Открывает глаза, мутно смотрит на меня. Прижимает мою руку к своему лицу и немного поворачивает голову, целуя пальцы.
— Что имеем — не храним, — добавляет, снова прикрыв глаза. — Так в чем же дело на самом деле, Тась?
— В доверии, которое ты обманул, — отвечаю тихо и моргаю, роняя слезы на щеки. Веду большим пальцем, касаясь его гладко выбритой кожи. — Я так не смогу. Не смогу каждый день ждать, когда это повторится.
— Никогда, — заверяет горячо, но его слова не находят внутри меня отклика. — Ты знаешь, я из тех, кто учится на своих ошибках.
— Твоей следующей жене повезет больше, чем мне, — грустно улыбаюсь.
— Тась, — сводит брови к переносице и выглядит так трогательно, стоя передо мной на коленях, что появляется обманчивое чувство, что в самом деле можно что-то починить.
Но правда в том, что мне по-прежнему холодно. Рядом с ним мне не хочется раздеться. Рядом с ним не дыхание перехватывает, а грудь сдавливает. Сердце не больше становится, а сморщивается в уродливый комок. Мне больно рядом с ним.
— На обломках счастья не построишь, — отвечаю на немой вопрос в его взгляде. — Хватит мучить и меня, и себя.
— Считаешь наш брак мукой?
— Общение с Викторией плохо на тебе отразилось. Все слова ты выворачиваешь наизнанку, — хмурюсь и убираю руку, но он перехватывает ее и снова прикладывает к своему лицу.
— Ответь. Мучилась? Страдала? Лямку тянула?
— Да нет же, глупый, — удрученно вздыхаю. — Ты забываешь, что это не я себе любовника завела.
— А хотела бы?
— Нет, — удивляюсь и отрицательно покачиваю головой. — Я даже не думала в этом направлении. И не смотрела по сторонам, пытаясь найти в незнакомцах того, что не хватает в тебе.
— Чего не хватало?
— Поздно делать работу над ошибками, Рус.

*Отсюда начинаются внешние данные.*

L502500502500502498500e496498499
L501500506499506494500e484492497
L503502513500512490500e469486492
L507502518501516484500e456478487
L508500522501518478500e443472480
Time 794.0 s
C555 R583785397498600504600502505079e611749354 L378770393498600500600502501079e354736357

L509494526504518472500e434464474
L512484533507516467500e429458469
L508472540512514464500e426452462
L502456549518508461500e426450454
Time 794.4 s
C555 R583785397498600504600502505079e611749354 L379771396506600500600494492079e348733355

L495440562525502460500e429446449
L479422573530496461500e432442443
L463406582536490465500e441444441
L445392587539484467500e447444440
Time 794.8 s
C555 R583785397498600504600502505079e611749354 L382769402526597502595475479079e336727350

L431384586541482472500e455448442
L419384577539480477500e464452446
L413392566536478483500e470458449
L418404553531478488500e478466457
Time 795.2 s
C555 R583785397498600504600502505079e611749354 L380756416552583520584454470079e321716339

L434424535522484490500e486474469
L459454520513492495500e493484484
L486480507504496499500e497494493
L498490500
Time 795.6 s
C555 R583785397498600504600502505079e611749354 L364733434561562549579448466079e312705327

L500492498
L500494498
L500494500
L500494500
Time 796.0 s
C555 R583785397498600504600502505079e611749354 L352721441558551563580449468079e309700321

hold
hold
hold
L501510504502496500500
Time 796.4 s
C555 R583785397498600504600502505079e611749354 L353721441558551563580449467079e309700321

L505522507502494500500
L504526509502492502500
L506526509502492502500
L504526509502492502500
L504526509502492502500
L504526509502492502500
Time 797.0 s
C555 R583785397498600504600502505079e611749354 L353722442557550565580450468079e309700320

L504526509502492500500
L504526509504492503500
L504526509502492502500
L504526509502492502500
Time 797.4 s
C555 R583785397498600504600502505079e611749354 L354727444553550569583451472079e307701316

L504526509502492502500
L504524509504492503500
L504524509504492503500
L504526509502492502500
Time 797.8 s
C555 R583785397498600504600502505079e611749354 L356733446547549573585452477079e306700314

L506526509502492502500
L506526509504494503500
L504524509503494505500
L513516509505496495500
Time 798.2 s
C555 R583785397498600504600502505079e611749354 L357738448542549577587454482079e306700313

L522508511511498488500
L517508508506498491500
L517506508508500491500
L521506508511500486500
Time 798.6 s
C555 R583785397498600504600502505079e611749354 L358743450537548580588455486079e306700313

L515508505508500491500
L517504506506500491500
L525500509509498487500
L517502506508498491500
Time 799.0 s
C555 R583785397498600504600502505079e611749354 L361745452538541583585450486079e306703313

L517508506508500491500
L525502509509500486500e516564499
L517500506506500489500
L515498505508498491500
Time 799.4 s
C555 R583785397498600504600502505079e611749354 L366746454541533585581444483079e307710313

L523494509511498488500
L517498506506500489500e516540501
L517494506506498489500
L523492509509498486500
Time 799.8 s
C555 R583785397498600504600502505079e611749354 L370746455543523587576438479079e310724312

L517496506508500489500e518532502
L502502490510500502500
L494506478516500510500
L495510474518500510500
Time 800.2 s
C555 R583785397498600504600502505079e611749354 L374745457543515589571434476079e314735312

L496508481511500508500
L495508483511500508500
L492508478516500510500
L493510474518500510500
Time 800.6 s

— Хочу знать. И сделать выводы.
— Ты был прав, когда говорил, что твое возвращение домой не вызывало у меня эмоций. Я очень долго дарила тебе тепло и ласку, не получая ничего взамен. Все резервы исчерпаны. Для тебя у меня ничего не осталось, ты выжал из меня все до остатка. Ты был потребителем.